A Phase 2 Study to Evaluate Biomarker Change, Efficacy, Pharmacokinetics, Safety and Tolerability of Telacebec (Q203) in Covid-19 Patients

February 12, 2022 updated by: Qurient Co., Ltd.

A Phase 2 Open-Label, Randomized Controlled Trial to Evaluate the Biomarker Change, Efficacy, Pharmacokinetics, Safety and Tolerability of Telacebec in Participants With Moderate COVID-19 Disease

This is a Phase 2, open-label, randomized controlled trial to determine the effects of Telacebec (Q203) on inhibition of leukotriene production, clinical change, pharmacokinetics, and safety in participants with moderate COVID-19 disease

Study Overview

Status

Terminated

Conditions

Intervention / Treatment

Study Type

Interventional

Enrollment (Actual)

1

Phase

  • Phase 2

Contacts and Locations

This section provides the contact details for those conducting the study, and information on where this study is being conducted.

Study Locations

  • South Africa
    • Gauteng
      • Soweto, Gauteng, South Africa
        • Chris Hani Baragwanath Academic Hospital
    • Kwa-Zula Natal
      • Durban, Kwa-Zula Natal, South Africa
        • KwaPhila Health Solutions
    • Western Cape
      • George, Western Cape, South Africa
        • TASK Eden

Participation Criteria

Researchers look for people who fit a certain description, called eligibility criteria. Some examples of these criteria are a person's general health condition or prior treatments.

Eligibility Criteria

Ages Eligible for Study

18 years and older (Adult, Older Adult)

Accepts Healthy Volunteers

No

Genders Eligible for Study

All

Description

Inclusion Criteria:

  1. Provide written, informed consent prior to all study-related procedures.
  2. Provide written, informed consent to undergo Human Immunodeficiency Virus (HIV) testing.
  3. Willingness and ability to attend scheduled visits and undergo study assessments.
  4. Able and willing to measure their oxygen saturation level and temperature, record their COVID-19 symptoms and complete a patient diary.
  5. Male or female aged 18 years or older.
  6. Confirmed and documented SARS-CoV-2 infection, defined as RT-PCR laboratory confirmation.
  7. Clinical and/or radiological findings indicative of moderate COVID-19 disease

Exclusion Criteria:

  1. Severe or critical COVID-19 disease at enrollment (Day 1) (per NIH Treatment Guideline categorization) as determined by the Investigator.
  2. Inability to swallow oral medication.
  3. Concurrent known asthma, active tuberculosis or tuberculosis within the last 3 months, or any other condition that could compromise the well-being of the participant, or prevent, limit or confound protocol specified assessments, in the opinion of the Investigator.
  4. Female Participant who is pregnant, breast-feeding, or planning to conceive a child within the anticipated period of participating in the study or within 6 months after last dose of study medication. Males planning to conceive a child during the study or within 6 months of cessation of treatment.

Study Plan

This section provides details of the study plan, including how the study is designed and what the study is measuring.
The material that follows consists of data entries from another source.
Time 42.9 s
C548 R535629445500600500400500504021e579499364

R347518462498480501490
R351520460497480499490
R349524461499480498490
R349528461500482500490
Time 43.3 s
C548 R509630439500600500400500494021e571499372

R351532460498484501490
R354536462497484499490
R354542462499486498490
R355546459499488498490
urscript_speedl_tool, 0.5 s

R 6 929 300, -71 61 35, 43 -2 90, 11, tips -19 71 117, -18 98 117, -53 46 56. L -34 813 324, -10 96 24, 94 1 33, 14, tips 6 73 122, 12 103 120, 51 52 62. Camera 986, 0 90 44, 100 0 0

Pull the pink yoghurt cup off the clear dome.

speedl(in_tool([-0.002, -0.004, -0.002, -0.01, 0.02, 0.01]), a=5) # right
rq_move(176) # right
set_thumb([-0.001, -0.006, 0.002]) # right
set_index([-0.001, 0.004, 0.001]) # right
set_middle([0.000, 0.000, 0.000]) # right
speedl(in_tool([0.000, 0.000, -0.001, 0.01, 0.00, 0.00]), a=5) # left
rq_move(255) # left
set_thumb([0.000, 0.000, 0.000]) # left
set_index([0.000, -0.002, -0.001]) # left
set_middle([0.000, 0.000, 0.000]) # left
How is the study designed?

Design Details

  • Primary Purpose: Treatment
  • Allocation: Randomized
  • Interventional Model: Parallel Assignment
  • Masking: None (Open Label)

Arms and Interventions

Participant Group / Arm
Intervention / Treatment
Experimental: Telacebec (Q203) with COVID-19 standard of care (SoC)
Drug: Telacebec
Telacebec 100 mg tablet
Other Names:
  • Q203
Drug: COVID-19 Standard of care
The Standard of Care treatment and administration thereof will be determined by the Investigator
Active Comparator: COVID-19 Standard of care (SoC)
Drug: COVID-19 Standard of care
The Standard of Care treatment and administration thereof will be determined by the Investigator

What is the study measuring?

Primary Outcome Measures

Outcome Measure
Measure Description
Time Frame
Biomarker change
Time Frame: Day 1 and 14
Percentage Inhibition of whole blood Leukotriene B4 (LTB4) production at 4 hours post dose SoC versus SoC plus telacebec
Day 1 and 14

Collaborators and Investigators

This is where you will find people and organizations involved with this study.

Sponsor

Qurient Co., Ltd.

Study record dates

These dates track the progress of study record and summary results submissions to ClinicalTrials.gov. Study records and reported results are reviewed by the National Library of Medicine (NLM) to make sure they meet specific quality control standards before being posted on the public website.

Study Major Dates

Study Start (Actual)

July 29, 2021

Primary Completion (Actual)

February 11, 2022

Study Completion (Actual)

February 11, 2022

Study Registration Dates

First Submitted

April 14, 2021

First Submitted That Met QC Criteria

April 14, 2021

First Posted (Actual)

April 19, 2021

Study Record Updates

Last Update Posted (Actual)

March 2, 2022

Last Update Submitted That Met QC Criteria

February 12, 2022

Last Verified

April 1, 2021

More Information

Terms related to this study

Additional Relevant MeSH Terms

Other Study ID Numbers

  • Q203-COVID-P2-ZA001

Plan for Individual participant data (IPD)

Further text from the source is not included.